OpenACC "declare link" with routine called in target region

venetis · September 4, 2020, 3:01pm

Hello,

I have a larger program that I am trying to convert so that the
computationally intensive part will run on an NVidia GPU using OpenACC.
However, I am running into trouble when running the program, as I am not getting the expected results. The part of the program to run on the GPU contains calls to subroutines, where
variables declared in a separate module are used. This seems to be creating issues. I have reduced the problem to the attached files test_link.zip (1.1 KB)

Please ignore the OpenMP directives. I tried to do the same thing with gcc 10.2 using OpenMP, but had other issues (and have sent a corresponding message to their mailing list).

I use Community Edition 19.10 and compile with:
pgfortran -O4 -acc -ta=tesla,cc35 -Minfo=all,mp,accel -Mcuda=cuda10.0 test_link.f90 common_vars.f90 parameters.f90 -o test_link

When I run the program I get for all elements in array IS2 the value 0, whereas I was expecting 24.

If I take out (or comment out) the subroutine TEST(), the corresponding interface and its call the result is indeed correct for all arrays.

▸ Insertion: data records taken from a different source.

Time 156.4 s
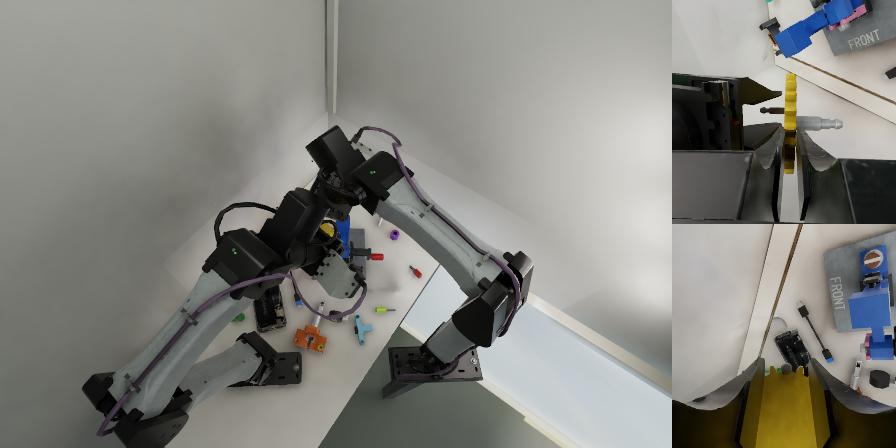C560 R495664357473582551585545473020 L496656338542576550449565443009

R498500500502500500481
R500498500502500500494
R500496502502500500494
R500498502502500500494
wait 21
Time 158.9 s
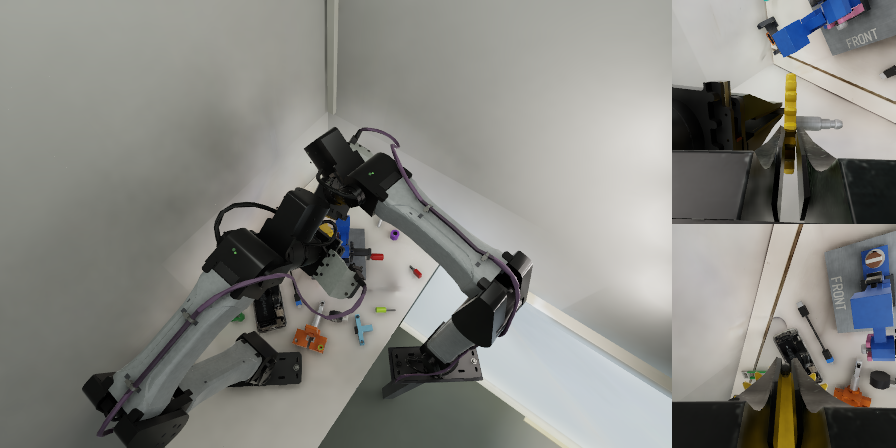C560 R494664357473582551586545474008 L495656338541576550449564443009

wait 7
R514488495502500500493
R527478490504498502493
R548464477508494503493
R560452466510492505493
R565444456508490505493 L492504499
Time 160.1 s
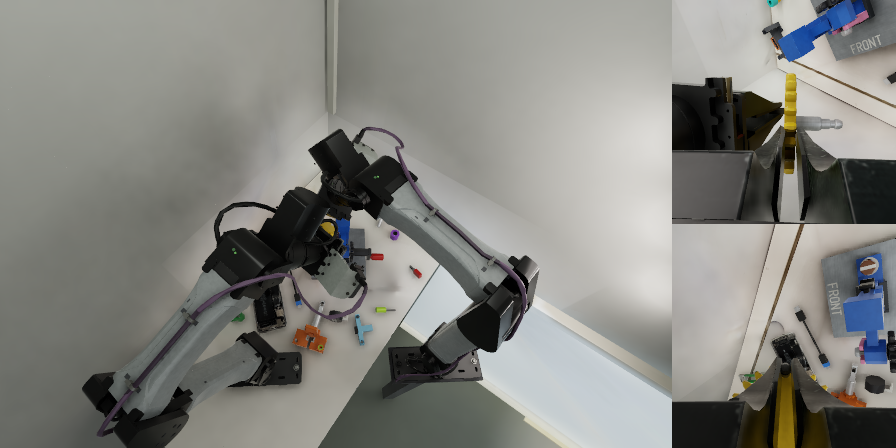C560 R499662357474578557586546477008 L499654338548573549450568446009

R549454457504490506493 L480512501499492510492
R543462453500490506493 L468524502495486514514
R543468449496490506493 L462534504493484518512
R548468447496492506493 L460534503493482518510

Any hints on what could be going wrong?

Ioannis

venetis · September 9, 2020, 8:34am

Hello,

Just a note that I managed to solve the problem. Here is the solution, in case someone else faces the same issue:

Instead of the “!$ACC DECLARE TARGET LINK(NR)” directive in common_vars.f90 I used “!$ACC DECLARE TARGET TO(NR)”. In addition, before entering the region to be executed on the GPU, I added the directive “!$ACC UPDATE DEVICE(NR)” to update the value of NR on the device with the latest value from the host (in test_link.f90).

Ioannis

MatColgrove · September 10, 2020, 3:43pm

Make sense. Using a declare directive on a module variable will cause the device copy to be created when the device is initialized. You could have also solved this by using “declare copyin” instead of “declare link” so the variable gets initialized, but it would only work if the device is initialized after NR is assigned. Using the “update” directive is the better way to go since you can be sure the variable’s value on the device is set.